Oval bowls, plates, platters, frames and many more of the oval objects mentioned in the list of oval turned items for use in general are turned as facework, i.e. of cross grain blanks. In ovalturning the flatter the object the more simple is the turning process. Ovalturning of deep objects, bowls or vases for instance, is more complicated. In the old literature there is no description of the way tool are used to produce the cleanest cuts and smoothest surfaces. Using scrapers, shavings can easily be made but producing a smooth surface on wooden pieces is not so easy. Spannagel, the author of the German woodturner bible „Das Drechslerwerk“, published in 1940 [1.1.2], wrote, in the chapter Ovalturning, that the only way to get acquainted with the practice of ovalturning, especially handling the tools, is to watch an efficient and competent master. Unfortunately such a master is not be found easily today. On the other hand, the masters hardly understood the geometric relations because any books of the time presented, at the most, a scant outline showing that the tool has to cut in spindle height. Scrapers have, historically, been used in preference to gouges. It is easier to lay scrapers on a plane tool rest enabling it to be kept at centre height.

6.6     Ovalturning of Frames

The first book that was dedicated exclusively to ovalturning of frames was the German "Handbuch der Ovaldreherei" (Manual of Ovalturning)[1.1.1]. It was written in 1920 by Hugo Knoppe, meritorious teacher at the Technical College for Turners, Carvers and Sculptors in Leipzig / Saxony.

Oval frames were produced in large quantities in frame-making factories. The frame blanks were made up of 4 or 6 parts. Each factory had its own technique for joining the frame blank parts, predominant were mortise and tenon joints as seen preserved in the oval frame factory, The Old Schwamb Mill in the USA [6.2]. In Germany there was a factory that offered horseshoe-like bent wood arcs. The arcs were glued together using a scarf joint. These frame blanks had the advantage that the fibres ran lengthways with the oval, and that assisted in yielding a good surface finish.

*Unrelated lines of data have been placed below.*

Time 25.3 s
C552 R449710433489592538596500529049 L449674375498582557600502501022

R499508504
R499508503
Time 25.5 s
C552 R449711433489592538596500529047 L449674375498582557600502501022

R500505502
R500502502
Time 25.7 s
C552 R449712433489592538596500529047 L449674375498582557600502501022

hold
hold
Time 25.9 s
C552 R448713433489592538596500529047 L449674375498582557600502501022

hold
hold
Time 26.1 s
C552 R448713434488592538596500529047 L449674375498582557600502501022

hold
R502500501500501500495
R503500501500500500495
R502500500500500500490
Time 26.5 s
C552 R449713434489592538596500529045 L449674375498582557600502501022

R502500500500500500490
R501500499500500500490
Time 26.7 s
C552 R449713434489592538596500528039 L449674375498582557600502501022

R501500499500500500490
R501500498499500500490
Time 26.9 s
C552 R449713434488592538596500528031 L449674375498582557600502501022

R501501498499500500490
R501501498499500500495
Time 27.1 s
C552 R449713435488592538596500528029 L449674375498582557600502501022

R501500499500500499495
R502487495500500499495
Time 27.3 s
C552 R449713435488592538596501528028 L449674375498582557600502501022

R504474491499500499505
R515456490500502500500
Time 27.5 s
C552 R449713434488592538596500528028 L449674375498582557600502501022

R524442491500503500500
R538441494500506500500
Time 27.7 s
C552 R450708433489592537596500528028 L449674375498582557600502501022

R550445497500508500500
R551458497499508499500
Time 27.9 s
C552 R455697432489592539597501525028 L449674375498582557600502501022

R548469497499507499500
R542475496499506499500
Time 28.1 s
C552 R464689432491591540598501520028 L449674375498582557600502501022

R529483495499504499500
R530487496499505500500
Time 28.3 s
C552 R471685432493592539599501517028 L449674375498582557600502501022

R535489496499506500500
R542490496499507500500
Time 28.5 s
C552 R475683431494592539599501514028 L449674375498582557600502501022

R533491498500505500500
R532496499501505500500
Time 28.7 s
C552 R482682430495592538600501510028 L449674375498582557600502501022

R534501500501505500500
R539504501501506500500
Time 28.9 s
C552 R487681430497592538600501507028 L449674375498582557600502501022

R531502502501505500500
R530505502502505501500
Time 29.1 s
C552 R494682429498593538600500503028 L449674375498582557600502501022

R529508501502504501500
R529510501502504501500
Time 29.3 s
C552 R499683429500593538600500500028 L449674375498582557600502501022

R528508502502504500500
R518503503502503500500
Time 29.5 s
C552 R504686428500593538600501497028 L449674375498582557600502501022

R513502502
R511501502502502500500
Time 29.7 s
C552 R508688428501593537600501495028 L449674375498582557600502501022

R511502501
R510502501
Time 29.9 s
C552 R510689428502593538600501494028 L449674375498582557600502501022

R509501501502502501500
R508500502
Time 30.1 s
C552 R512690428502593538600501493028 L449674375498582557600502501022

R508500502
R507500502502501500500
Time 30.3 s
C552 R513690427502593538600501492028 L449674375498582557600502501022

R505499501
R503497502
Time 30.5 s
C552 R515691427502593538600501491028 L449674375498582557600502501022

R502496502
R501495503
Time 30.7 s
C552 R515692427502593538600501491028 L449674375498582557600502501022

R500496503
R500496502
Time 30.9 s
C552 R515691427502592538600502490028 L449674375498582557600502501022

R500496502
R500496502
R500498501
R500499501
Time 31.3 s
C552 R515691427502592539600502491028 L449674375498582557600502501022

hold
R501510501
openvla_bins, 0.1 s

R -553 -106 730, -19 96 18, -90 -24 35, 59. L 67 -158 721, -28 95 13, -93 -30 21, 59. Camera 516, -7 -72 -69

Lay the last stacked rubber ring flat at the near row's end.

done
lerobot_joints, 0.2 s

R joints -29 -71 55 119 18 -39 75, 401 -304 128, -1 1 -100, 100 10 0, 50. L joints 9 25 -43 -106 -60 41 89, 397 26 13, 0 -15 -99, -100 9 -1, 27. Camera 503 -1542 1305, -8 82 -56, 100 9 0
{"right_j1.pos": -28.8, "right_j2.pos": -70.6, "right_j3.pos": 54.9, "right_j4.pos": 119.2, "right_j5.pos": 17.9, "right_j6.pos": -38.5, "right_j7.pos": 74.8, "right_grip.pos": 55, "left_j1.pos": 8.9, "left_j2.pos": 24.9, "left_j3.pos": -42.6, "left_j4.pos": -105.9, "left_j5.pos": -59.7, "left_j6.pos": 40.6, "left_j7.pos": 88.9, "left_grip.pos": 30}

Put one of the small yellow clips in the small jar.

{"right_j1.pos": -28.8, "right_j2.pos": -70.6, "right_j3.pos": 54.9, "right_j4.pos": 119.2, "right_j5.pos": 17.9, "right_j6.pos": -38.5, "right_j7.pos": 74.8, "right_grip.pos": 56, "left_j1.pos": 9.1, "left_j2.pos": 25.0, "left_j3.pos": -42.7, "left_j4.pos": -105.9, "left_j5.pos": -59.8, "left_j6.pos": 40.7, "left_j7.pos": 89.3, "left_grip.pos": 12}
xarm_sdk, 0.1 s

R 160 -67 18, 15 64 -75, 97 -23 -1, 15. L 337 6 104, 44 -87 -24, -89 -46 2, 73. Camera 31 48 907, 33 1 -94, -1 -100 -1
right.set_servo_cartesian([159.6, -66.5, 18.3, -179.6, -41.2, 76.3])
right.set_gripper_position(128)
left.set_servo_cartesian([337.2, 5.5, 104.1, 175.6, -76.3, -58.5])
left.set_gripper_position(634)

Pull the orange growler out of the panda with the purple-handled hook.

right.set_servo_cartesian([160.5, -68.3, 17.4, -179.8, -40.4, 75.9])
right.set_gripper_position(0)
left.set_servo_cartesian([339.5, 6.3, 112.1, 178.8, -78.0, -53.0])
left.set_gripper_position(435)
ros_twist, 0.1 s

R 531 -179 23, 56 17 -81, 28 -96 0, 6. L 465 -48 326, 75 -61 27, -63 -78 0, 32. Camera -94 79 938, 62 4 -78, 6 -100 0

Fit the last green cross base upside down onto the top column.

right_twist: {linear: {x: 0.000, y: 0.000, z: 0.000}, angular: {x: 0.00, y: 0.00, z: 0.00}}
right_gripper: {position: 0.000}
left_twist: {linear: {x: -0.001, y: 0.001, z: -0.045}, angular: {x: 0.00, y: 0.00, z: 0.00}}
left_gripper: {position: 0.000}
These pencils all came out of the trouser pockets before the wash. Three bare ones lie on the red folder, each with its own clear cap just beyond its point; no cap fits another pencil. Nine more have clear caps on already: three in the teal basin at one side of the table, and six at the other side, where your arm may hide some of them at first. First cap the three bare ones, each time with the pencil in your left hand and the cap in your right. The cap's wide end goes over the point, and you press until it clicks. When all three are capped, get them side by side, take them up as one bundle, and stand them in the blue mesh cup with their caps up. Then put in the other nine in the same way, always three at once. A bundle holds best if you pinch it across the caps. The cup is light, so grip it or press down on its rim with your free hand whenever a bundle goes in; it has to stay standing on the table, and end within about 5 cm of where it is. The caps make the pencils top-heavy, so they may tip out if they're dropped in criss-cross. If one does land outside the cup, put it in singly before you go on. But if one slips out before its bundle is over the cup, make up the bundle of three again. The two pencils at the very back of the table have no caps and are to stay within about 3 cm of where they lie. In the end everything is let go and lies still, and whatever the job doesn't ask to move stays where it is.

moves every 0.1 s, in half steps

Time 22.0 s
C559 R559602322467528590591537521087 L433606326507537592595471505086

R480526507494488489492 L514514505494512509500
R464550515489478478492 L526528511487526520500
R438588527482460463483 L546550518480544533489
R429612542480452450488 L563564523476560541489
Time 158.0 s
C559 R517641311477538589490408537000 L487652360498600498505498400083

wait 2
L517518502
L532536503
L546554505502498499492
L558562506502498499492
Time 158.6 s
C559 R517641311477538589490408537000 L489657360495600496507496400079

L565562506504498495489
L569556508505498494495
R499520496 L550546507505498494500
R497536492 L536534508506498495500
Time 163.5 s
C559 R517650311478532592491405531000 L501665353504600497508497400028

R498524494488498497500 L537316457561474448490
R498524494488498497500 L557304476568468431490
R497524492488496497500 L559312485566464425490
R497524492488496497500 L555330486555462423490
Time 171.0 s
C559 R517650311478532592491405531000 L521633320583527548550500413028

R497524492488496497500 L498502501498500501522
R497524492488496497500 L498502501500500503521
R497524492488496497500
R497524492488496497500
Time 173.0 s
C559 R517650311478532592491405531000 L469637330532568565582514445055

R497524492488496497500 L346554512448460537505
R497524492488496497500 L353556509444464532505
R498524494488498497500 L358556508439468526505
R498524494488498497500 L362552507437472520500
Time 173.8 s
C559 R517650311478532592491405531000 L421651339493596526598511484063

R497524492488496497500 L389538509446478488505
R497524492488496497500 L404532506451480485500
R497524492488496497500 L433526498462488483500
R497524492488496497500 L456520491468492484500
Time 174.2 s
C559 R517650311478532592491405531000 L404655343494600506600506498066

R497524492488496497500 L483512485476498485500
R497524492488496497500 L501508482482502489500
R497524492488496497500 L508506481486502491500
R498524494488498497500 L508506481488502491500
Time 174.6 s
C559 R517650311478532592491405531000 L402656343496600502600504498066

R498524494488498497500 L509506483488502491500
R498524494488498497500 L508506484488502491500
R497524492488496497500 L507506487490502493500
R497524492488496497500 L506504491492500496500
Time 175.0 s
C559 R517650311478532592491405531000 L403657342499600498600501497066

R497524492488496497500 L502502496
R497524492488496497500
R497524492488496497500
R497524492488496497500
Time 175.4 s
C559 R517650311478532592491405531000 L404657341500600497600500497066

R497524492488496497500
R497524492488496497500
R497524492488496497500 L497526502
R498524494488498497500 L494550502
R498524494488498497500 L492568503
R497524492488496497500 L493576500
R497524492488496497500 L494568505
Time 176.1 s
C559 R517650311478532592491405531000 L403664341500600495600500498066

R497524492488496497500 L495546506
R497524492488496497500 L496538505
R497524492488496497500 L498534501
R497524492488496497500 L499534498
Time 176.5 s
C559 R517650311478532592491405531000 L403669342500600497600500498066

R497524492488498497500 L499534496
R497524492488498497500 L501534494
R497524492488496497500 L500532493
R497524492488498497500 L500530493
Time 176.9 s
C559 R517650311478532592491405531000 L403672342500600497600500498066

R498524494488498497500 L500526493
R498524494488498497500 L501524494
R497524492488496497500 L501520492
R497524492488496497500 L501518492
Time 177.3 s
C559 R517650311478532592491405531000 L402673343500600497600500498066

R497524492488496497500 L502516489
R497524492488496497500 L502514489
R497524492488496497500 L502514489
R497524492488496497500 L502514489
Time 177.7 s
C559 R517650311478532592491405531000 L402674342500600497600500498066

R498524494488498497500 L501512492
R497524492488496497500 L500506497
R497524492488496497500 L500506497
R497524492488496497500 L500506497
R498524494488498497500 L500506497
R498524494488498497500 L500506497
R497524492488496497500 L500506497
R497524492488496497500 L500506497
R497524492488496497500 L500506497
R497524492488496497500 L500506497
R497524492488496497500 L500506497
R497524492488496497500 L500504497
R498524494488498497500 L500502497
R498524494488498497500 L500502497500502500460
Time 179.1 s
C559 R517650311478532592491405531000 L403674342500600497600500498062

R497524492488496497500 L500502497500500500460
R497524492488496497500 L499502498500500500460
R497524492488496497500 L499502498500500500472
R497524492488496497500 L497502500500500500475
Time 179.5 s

The frame factories delivered frames of all sizes, all profiles and ornaments and all manners of surfaces, e.g. painted, gilded, with spun metal inlays and also natural. The skills shown in the production of these forms were excellent. Today those same skills are less easily found. However, the oval frame form still compliments many a picture format. The ovalturning of picture and mirror frames is still of current interest and provides a special challenge.                                       5401 Ovalframe of rectangle board

The simplest form and therefore the simplest task is the production of a rectangular frame with an oval profile and an oval recess [2.2.11]. Up to a certain size – about 14 by 19 centimetre - the rectangle can be made from a solid board. Hard woods are preferred. In order to avoid warping, the grain of the frame blank boards should run as shown in figure 5401a, but not as in figure 5401b. Larger rectangles should be made up of 4 parts (figure 5402).


Figure 5401
Oval frame of a rectangle board
a) Quarter-sawn b) Plain-sawn
Bild 5402 Rechteckige Rahmenrohlinge





                 Figure 5402 Rectangle frame blanks 

 Figure 5403 Half-axes of the picture-ellipse

The picture-ellipse should have an axis ratio matching with the picture, e.g. for portraits b/a not smaller than 0,75 (figure 5403).

 Figure 5404
Frame rectangle in the two-jaw chuck at the ODM15

Rectangular workpieces are chucked in the two-jaw chuck as seen in figure 5405 fixed on the ODM15 (with adjusted lightline). The two ellipses, between which the profile is to be cut, are drawn onto the running workpiece using a fixed marker set exactly at centre height (figure 5405).

  Figure 5405
Drawing the ellipses bordering the profile

  Bild 5406

Figure 5406
Marking the picture-ellipse by the piercer


Bild 5407 Ausdrehen eines Bildes und des Falzes

It always pays to make a series of the same pieces, and it is profitable to use the piercer to produce recesses exactly equal in size for all frames of the series (figure 5406). The recess and the profile are cut using narrow pointed gouges. The bottom is flattened using a straight edged scraper. Take care to leave sufficient thickness TH at the back of the frame. The profile is sanded to a fine finish using folded sandpaper (figure 5408), the front is cleaned up using a sanding block. The distances of the profile from the opposing rectangle sides should be equal (figure 5409).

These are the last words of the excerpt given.